Gözle görünmeyen bir çekirdeğin toprağa düşüp ağaç olma yolculuğu bile bir nevi duadır. İçinde taşıdığı niyetle, Hâlık’ına “Beni bir ağaç yap” demesidir. Çünkü kâinatın her hareketi, her işleyişi, kendini Yaratan’a yönelen bir duadır.

İnsan ise bu büyük duanın şuurunda olan tek varlıktır. Aczini, fakrını bilir. Yetersizliğini ve çaresizliğini fark ettikçe Rabbine yönelir. Çünkü dua, kulun kendi zayıflığını kabul ederek Rabbin sonsuz kudretine teslimiyetidir. Abd, dua ile hem hâlini arz eder, hem de ibadet etmiş olur. Zahiren bir dilek gibi görünse de, duanın asıl faydası âhirete bakar. Dünyevî sonuçlar hemen gerçekleşmese de “Dua kabul olmadı” denilmez. Belki sadece "Henüz vakti gelmedi" denilir.

Resul-i Ekrem Efendimiz’in (asm) hayatı da duanın en yüksek mertebesini gösterir.
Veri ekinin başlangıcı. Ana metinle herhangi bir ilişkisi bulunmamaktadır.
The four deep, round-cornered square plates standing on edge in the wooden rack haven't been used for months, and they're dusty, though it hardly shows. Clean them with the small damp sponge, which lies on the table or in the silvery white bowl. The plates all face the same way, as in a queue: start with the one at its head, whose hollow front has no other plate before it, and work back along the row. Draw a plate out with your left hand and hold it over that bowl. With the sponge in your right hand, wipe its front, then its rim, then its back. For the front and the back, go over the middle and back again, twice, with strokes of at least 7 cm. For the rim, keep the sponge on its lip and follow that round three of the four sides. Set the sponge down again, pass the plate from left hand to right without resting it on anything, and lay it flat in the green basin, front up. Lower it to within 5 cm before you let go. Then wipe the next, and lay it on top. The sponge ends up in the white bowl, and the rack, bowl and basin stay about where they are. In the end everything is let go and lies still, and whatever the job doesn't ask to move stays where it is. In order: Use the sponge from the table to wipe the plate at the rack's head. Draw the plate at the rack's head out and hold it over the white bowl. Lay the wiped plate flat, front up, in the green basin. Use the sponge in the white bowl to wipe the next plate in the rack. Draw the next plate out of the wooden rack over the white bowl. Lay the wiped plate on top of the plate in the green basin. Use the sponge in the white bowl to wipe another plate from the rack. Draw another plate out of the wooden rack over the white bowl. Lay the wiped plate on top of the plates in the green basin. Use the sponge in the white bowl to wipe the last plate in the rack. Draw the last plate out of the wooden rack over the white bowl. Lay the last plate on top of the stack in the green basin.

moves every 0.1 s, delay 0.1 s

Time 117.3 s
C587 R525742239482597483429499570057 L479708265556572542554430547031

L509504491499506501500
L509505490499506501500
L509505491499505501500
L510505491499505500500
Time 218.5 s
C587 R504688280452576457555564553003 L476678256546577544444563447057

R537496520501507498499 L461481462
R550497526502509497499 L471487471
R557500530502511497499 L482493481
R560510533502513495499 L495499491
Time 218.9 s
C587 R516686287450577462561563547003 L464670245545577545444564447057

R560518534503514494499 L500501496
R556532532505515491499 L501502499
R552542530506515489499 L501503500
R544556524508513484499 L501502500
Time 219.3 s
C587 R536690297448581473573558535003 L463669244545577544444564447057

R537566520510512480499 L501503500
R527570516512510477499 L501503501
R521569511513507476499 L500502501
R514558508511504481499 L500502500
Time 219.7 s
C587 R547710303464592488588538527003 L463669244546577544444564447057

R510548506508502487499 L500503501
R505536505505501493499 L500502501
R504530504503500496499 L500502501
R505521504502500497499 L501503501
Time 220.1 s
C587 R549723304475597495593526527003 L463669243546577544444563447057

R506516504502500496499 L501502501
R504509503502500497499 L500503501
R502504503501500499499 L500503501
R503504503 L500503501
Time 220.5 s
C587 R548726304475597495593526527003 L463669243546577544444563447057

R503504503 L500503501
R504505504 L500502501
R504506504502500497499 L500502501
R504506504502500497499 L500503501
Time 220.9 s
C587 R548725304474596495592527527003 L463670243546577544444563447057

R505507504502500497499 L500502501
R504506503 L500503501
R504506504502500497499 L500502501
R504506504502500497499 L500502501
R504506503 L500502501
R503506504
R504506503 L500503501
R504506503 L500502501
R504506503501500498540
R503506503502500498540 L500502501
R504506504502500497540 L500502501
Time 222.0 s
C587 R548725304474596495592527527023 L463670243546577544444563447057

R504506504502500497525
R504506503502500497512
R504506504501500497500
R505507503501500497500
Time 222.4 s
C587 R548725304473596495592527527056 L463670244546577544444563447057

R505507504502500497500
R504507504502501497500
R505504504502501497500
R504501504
Onun kulluğunun ruhu, duaydı. Öyle ki, sadece insanlar değil, gökler, yerler ve bütün mahlûkat onun duasına amin demiştir. Dua onunla zirveye çıkmış, onunla kâinatın sesi olmuştur.

Ve insan... En sıradan ihtiyacı için bile Rabbine döner. Meselâ midesi, bekâ ve yaşamak arzusu ile bir lokma rızık için dua eder. Bu gizli dua karşılıksız kalmaz. O mideyi işiten, duayı kabul eden bir Kudret Eli, binlerce çeşit rızıkla o çağrıyı cevapsız bırakmaz. Peki, bu kadar küçük bir ihtiyacı kabul eden bir Rab, insanlığın en büyük duası olan “bekâ” duasını cevapsız bırakır mı? Elbette bırakmaz. Cennet, işte o bekâ duasının cevabıdır. Ahiret, insanın ebedîliği arzulayan kalbine verilen rahmettir.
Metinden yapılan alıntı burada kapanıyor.